El café
José Joaquín Rodríguez Lara
España y Portugal, Portugal y España deben unirse para erigir un monumento al café. Al café en grano, fruto desnudo del cafeto; al café de tueste natural; al torrefacto, al molido, al de puchero, al café solo, al café con hielo, con leche, al expreso, al manchado... Al café descafeinado, también. Un monumento al café en toda su extensión. Como manda la hidalguía hispana.
Portugal y España, España y Portugal son dos países heridos por la misma frontera. La gastronomía en general y el café en particular es uno de los puntos de sutura que contribuyen a estrechar el abismo de la cicatriz que recorre la espalda de la península ibérica de Norte a Sur y de Sur a Norte.
Portugal, tan lejos de España y tan cerca de Inglaterra, dedica a la preparación del café tantos o más mimos que los ingleses al té. Y Portugal bien pudo ser un país de té y de tetera. No en vano llevó su imperio colonial hasta Asia. Hasta las plantaciones de te. España, tan lejos de Inglaterra y tan paralela a Portugal, disfruta el café como si los cafetales creciesen en sus propios campos.
El café le dio vida y muerte a los mochileros que, a pie, de contrabando, huyendo de los guardinhas y de los guardias civiles, lo pasaban por la frontera llevándolo a la espalda envuelto en un gran paño de tela. Yo los vi. Aquellos héroes andaban los caminos, vadeaban los ríos, dormían en los campos, al raso, siempre al cuidado de su mercaduría. De su medio de vida, de su seña de identidad.
El café ha sido y sigue siendo el vivificante elixir que une a portugueses y españoles. Desde la humilde lumbre de los pastores hasta el comedor de los palacios. No hace distingos el café. Por eso merece un monumento. Por eso y por tantos servicios como, en el placer y en la dificultad, presta y ha prestado a la gente de todo el mundo. Un monumento a la bica portuguesa, diminuta, intensa, esencial, y al café con leche en vaso, español, largo, azucarado, para mojar magdalenas o perrunillas, jeringas (vulgo, tejeringos), churros, porras o lo que sea menester.
No creo que haya dificultad para que dos países siameses se pongan de acuerdo en la erección de este monumento. El café y la frontera y las gentes de uno y otro lado de la raya fronteriza se han ganado el derecho levantar este recordatorio.
Si acaso, tal vez, haya discrepancias al elegir el lugar de la erección del monumento. Pero la solución es sencilla.
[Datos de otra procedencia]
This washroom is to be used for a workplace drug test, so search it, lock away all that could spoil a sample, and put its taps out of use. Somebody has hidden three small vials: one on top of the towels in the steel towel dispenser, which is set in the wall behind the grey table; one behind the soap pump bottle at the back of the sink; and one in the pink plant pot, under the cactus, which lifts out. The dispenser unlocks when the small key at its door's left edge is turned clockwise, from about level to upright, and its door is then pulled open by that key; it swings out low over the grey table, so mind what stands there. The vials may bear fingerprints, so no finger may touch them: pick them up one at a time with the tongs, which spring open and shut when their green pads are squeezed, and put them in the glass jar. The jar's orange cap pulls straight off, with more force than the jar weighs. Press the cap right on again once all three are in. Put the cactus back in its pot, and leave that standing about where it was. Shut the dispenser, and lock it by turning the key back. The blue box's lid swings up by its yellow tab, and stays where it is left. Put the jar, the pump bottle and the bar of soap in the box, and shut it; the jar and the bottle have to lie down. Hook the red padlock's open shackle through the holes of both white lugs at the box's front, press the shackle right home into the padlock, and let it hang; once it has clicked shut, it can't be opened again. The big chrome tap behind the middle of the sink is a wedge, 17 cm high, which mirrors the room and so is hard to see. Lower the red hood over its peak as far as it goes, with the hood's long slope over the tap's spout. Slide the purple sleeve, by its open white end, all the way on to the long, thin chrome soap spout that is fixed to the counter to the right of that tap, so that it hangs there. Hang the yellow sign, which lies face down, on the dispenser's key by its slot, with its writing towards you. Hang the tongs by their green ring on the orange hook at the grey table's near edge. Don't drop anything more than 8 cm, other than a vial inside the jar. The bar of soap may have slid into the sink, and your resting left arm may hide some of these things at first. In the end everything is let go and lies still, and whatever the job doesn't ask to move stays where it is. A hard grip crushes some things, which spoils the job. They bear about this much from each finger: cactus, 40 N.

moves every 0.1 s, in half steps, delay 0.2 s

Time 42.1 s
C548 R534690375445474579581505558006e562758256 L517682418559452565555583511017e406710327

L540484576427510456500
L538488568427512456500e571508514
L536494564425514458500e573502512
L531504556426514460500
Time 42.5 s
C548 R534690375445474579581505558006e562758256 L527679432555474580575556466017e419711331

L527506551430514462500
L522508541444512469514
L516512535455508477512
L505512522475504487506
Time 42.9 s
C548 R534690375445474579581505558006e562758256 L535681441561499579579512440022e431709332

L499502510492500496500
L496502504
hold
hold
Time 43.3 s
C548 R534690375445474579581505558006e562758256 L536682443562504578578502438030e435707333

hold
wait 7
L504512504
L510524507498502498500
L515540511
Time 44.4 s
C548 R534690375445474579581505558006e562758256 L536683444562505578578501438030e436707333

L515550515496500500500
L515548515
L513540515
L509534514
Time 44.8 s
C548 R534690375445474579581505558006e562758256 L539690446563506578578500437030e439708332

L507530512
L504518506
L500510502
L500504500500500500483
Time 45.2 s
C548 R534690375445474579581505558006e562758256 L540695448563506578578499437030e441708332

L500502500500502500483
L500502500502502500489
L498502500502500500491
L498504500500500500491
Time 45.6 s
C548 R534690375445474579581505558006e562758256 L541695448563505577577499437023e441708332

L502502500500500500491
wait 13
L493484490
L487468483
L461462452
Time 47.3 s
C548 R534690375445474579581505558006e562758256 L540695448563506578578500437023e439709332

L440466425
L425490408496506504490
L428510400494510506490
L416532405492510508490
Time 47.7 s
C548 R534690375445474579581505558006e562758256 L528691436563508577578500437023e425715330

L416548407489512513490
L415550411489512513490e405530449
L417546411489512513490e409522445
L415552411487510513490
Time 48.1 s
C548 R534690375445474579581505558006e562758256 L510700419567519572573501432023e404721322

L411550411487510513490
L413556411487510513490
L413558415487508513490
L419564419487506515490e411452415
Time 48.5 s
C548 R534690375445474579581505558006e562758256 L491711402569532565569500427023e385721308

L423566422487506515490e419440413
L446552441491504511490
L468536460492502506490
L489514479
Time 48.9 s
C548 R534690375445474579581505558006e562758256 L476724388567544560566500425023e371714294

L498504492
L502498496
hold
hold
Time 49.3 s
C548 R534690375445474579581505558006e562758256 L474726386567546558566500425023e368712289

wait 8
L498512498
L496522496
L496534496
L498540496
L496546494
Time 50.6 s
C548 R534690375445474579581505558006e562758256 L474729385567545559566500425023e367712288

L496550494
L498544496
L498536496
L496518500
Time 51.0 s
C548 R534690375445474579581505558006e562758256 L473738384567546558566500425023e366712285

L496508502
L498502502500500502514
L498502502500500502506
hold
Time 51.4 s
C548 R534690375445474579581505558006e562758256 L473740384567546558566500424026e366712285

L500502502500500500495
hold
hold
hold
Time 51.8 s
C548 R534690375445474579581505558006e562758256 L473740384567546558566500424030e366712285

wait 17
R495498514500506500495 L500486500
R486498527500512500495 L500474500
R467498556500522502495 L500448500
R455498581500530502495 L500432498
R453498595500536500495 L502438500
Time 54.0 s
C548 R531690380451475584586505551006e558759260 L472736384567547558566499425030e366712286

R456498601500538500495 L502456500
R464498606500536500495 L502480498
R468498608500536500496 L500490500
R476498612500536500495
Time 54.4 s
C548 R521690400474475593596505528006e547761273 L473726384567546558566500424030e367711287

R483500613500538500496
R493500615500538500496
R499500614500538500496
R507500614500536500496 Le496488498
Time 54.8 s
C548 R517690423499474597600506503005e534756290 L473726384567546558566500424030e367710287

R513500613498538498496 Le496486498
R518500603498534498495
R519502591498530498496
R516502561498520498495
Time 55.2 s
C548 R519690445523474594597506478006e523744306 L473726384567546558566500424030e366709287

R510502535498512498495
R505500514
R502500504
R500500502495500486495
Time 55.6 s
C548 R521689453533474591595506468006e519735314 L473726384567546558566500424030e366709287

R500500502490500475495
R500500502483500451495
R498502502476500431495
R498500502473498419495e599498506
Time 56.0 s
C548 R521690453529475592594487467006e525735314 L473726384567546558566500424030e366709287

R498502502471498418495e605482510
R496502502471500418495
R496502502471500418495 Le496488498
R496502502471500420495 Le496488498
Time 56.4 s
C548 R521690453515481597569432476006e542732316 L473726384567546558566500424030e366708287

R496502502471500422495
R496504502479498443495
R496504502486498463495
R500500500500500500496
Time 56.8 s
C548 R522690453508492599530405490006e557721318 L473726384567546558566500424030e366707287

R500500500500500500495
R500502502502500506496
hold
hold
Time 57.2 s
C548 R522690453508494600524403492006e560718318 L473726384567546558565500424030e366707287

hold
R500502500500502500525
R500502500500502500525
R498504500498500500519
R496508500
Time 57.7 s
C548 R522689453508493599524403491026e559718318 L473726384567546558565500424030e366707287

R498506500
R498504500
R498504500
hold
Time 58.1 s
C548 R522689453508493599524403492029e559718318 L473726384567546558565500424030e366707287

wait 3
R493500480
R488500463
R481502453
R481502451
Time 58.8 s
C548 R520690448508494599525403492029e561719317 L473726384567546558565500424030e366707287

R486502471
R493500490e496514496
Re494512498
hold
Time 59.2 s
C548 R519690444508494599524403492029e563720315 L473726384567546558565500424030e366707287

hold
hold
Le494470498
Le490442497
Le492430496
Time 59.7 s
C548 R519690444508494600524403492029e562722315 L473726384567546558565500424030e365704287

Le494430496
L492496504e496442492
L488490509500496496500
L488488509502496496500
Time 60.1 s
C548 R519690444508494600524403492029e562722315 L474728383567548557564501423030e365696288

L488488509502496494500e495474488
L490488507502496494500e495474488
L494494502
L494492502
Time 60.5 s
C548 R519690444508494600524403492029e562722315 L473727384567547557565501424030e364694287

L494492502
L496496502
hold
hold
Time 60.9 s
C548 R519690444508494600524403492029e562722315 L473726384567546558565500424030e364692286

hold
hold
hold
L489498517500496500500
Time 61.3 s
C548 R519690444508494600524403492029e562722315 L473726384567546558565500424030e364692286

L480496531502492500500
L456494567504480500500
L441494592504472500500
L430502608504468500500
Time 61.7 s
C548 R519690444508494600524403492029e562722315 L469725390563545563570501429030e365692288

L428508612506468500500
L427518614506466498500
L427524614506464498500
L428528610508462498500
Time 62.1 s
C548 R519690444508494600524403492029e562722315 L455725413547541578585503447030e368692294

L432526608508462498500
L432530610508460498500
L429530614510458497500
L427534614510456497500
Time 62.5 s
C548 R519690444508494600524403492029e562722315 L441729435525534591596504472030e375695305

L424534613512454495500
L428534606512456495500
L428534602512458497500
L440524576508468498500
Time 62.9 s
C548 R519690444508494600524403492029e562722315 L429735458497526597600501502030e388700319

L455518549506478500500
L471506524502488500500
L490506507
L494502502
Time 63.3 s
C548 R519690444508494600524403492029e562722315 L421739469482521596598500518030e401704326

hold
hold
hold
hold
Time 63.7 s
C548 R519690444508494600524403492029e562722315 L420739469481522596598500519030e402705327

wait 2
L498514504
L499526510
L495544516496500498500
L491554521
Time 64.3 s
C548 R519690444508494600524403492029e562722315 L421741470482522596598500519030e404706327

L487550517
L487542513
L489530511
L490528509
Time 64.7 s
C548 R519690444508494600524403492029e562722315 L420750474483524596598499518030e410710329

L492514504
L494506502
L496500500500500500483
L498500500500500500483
El sitio es Olivenza, ciudad fronteriza que compendia en sí misma todas las semejanzas y todas las diferencias, toda la historia y todo el futuro de ambos países.
Brindo esta propuesta a quien le interese hacerla realidad o, al menos, pregonarla a los cuatro vientos por si algún día el aroma del café lograse tomar cuerpo y se hiciese escultura.